Розовые оттенки пачкают безоблачное небо, пока солнце опускается за тенистые глубины горизонта. Я с изумлением наблюдаю за этим, почти ошеломленный красотой происходящего. Люди воспринимают пустыню, как безжизненное, сухое и одинокое место. Я же вижу в ней умиротворенность, спокойствие и свободу.

Я слышу, как кто-то приближается, но не шевелюсь, все еще наблюдая за тем, как розовые оттенки исчезают в темно-голубых, позволяя на небе вновь объявиться и засиять звездам. Я представляю, как они сверкают в ее бирюзовых глазах, когда она улыбается. Мне просто слишком страшно взглянуть на нее и увидеть это собственными глазами.

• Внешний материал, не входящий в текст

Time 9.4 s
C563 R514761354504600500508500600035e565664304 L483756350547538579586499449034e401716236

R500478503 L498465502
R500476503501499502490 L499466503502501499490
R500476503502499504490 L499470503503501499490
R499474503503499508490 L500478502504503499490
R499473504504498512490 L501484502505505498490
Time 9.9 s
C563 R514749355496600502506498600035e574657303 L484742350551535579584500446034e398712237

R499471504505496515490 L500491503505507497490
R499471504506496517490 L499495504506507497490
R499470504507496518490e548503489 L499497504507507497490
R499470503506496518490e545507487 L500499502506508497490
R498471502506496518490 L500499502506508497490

Звук шлепанья ее босоножек прекращается у шезлонга, что стоит рядом со мной, и она вздыхает перед тем, как сесть. Мы не говорим. Нам и не нужно. Звезды говорят за нас.

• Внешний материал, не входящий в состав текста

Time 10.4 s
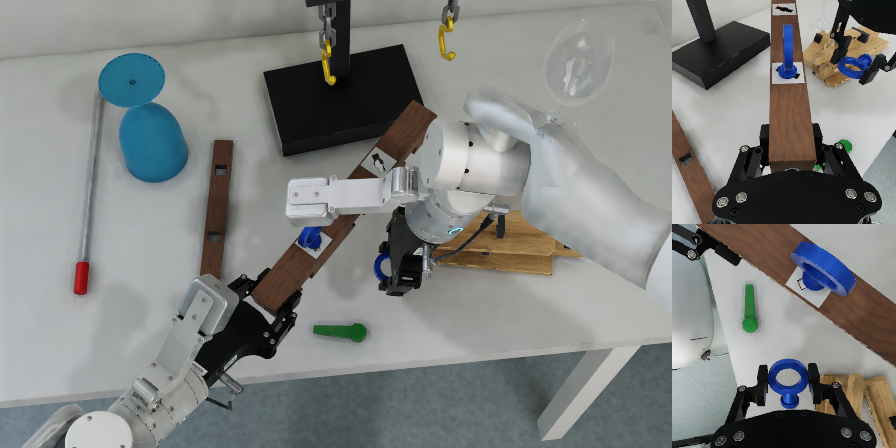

— Что ты там видишь? — шепчет она через несколько минут. Теперь мы окутаны темнотой, в стороне от приглушенного света, идущего от главного дома.

— Космос.

Элли хихикает.

Вау. Какое мудрое наблюдение, мистер Дрейк.

Я поворачиваю голову как раз вовремя, чтобы увидеть, как она откидывает голову назад и смеется таким искренним и неожиданным смехом, и обнаруживаю, что улыбаюсь сам.

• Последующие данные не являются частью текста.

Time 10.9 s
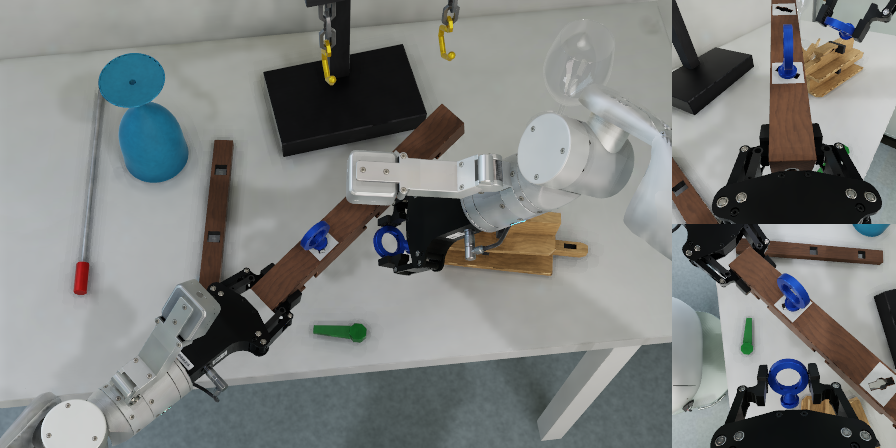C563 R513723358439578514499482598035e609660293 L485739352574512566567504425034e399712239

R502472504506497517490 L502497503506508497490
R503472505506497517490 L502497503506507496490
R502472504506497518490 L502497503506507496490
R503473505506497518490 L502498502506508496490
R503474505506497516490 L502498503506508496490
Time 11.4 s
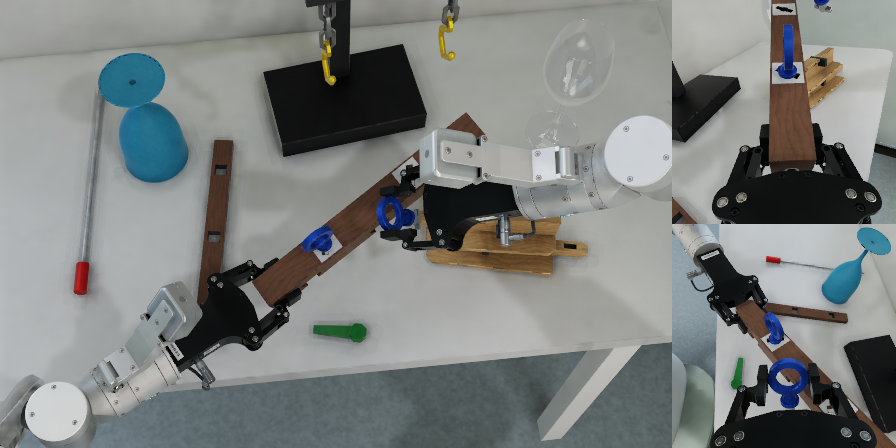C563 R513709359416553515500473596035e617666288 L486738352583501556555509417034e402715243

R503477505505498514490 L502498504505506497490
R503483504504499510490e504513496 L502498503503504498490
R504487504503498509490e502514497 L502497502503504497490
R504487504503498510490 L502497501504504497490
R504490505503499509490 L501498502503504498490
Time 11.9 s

— Не космический-космос. Не «финальную границу» или подобное дерьмо. А космос... как пространство, чтобы вздохнуть. Расти. Мечтать.

— М-м-м-м, — звук чертовски хриплый и эротичный. — Весьма поэтично.

Это поэтично для меня, и я сразу же сожалею о своих словах. Кажется, я не могу остановить словесный понос, находясь рядом с ней. Просто в Элли есть нечто такое, чего хватает, чтобы забыться и выдать правду, словно по зову сирены. Мне просто хочется рассказать ей обо... всем.

Может, в прошлой жизни мы были друзьями. Или возлюбленными.

— Почему сегодня днем ты оставил меня? — наконец, спрашивает она. Я знал, что этого следует ожидать, тем не менее, слова отзываются в душе так, будто кто-то проводит ногтями по доске.

— Мне пришлось.

— Почему?

Я пожимаю плечами.

— Я был сбит с толку. А когда я сбит с толку, то не могу выполнять свою работу.

Она хмурится и поворачивается боком, теперь она полностью передо мной.

— Ты был сбит с толку... из-за меня?

— Да.

Она хмыкает в ответ, но не настаивает на большем. Вместо этого она вскакивает на ноги, ее босоножки шлепают по покрытию.

— Эй, ты голоден?

— Голоден?

— Да. Тебя не было на ужине. Я подумала, что ты, должно быть, проголодался.

Я качаю головой. Выпить на пару пиво или съесть миску мороженого это одно, но разделить трапезу с женщиной — это все равно, что просто взять и напроситься на неприятности. А я и так прекрасно справляюсь в этой области без чьей-либо помощи, большое гребаное спасибо.

— Я в порядке.

Элли делает шаг вперед, становясь ко мне достаточно близко, чтобы краем глаза я мог увидеть цветочный узор ее сарафана.

— Ты ужинал?

— Нет, — я перевожу на нее взгляд как раз в тот момент, когда она закатывает глаза.

— Ну, а я хочу что-нибудь съесть. И ты же не оставишь меня есть в одиночку, верно? — она взмахивает темными каштановыми ресницами, и ее глаза становятся такими же большими и круглыми, как луна.

— Что насчет твоего мороженого? — я не говорю ей, что уже разделался с той коробкой и должен послать за добавкой.